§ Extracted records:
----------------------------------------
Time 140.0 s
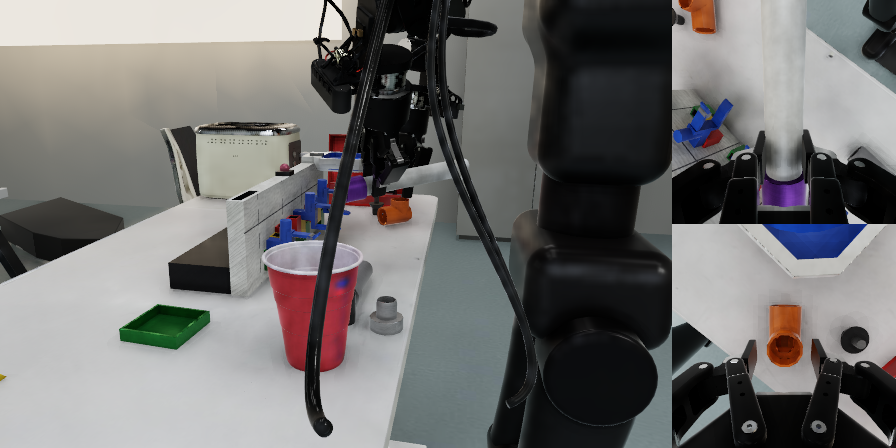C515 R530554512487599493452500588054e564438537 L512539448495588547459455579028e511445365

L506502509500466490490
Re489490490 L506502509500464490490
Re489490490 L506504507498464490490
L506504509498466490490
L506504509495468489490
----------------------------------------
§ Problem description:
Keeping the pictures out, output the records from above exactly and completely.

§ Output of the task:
Time 140.0 s
C515 R530554512487599493452500588054e564438537 L512539448495588547459455579028e511445365

L506502509500466490490
Re489490490 L506502509500464490490
Re489490490 L506504507498464490490
L506504509498466490490
L506504509495468489490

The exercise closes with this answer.